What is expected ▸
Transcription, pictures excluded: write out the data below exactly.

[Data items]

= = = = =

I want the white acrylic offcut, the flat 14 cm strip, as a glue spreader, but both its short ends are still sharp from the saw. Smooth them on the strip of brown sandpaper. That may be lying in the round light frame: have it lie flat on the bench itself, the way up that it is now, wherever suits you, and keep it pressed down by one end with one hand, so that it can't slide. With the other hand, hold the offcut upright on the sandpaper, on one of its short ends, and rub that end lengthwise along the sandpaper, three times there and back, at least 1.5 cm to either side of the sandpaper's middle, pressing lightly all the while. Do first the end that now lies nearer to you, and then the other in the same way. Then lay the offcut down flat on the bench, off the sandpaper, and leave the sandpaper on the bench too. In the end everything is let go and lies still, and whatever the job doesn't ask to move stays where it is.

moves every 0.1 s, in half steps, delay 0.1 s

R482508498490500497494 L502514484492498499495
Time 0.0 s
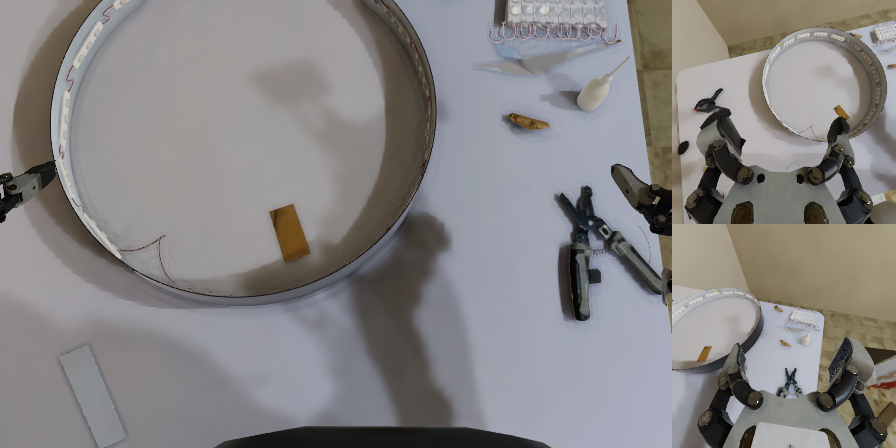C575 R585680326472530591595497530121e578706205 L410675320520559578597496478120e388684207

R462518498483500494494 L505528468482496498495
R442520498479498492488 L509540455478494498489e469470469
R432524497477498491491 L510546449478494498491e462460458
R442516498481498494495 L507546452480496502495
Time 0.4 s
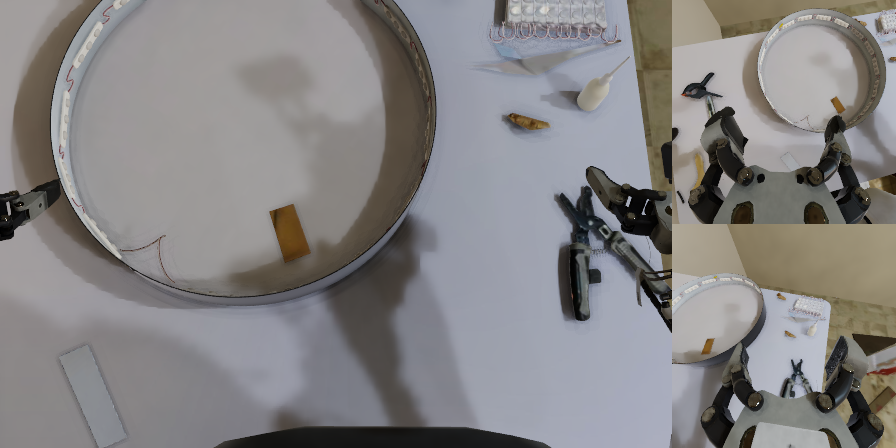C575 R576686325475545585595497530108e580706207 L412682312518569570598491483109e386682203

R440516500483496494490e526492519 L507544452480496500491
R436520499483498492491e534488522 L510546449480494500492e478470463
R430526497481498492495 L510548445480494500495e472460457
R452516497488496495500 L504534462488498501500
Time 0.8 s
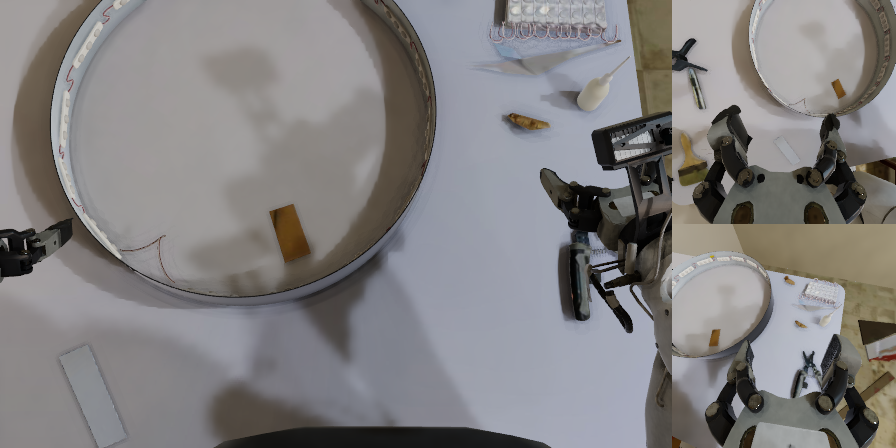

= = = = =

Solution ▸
I want the white acrylic offcut, the flat 14 cm strip, as a glue spreader, but both its short ends are still sharp from the saw. Smooth them on the strip of brown sandpaper. That may be lying in the round light frame: have it lie flat on the bench itself, the way up that it is now, wherever suits you, and keep it pressed down by one end with one hand, so that it can't slide. With the other hand, hold the offcut upright on the sandpaper, on one of its short ends, and rub that end lengthwise along the sandpaper, three times there and back, at least 1.5 cm to either side of the sandpaper's middle, pressing lightly all the while. Do first the end that now lies nearer to you, and then the other in the same way. Then lay the offcut down flat on the bench, off the sandpaper, and leave the sandpaper on the bench too. In the end everything is let go and lies still, and whatever the job doesn't ask to move stays where it is.

moves every 0.1 s, in half steps, delay 0.1 s

R482508498490500497494 L502514484492498499495
Time 0.0 s
C575 R585680326472530591595497530121e578706205 L410675320520559578597496478120e388684207

R462518498483500494494 L505528468482496498495
R442520498479498492488 L509540455478494498489e469470469
R432524497477498491491 L510546449478494498491e462460458
R442516498481498494495 L507546452480496502495
Time 0.4 s
C575 R576686325475545585595497530108e580706207 L412682312518569570598491483109e386682203

R440516500483496494490e526492519 L507544452480496500491
R436520499483498492491e534488522 L510546449480494500492e478470463
R430526497481498492495 L510548445480494500495e472460457
R452516497488496495500 L504534462488498501500
Time 0.8 s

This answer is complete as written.